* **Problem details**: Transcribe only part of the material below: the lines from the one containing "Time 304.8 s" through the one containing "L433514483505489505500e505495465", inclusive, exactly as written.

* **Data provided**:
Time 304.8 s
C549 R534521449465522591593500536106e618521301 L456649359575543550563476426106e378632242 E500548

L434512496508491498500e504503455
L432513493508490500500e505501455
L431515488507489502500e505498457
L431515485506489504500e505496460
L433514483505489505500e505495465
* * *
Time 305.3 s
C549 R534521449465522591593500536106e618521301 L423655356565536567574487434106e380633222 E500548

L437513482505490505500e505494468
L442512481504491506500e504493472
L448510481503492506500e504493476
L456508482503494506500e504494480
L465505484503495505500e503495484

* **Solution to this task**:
Time 304.8 s
C549 R534521449465522591593500536106e618521301 L456649359575543550563476426106e378632242 E500548

L434512496508491498500e504503455
L432513493508490500500e505501455
L431515488507489502500e505498457
L431515485506489504500e505496460
L433514483505489505500e505495465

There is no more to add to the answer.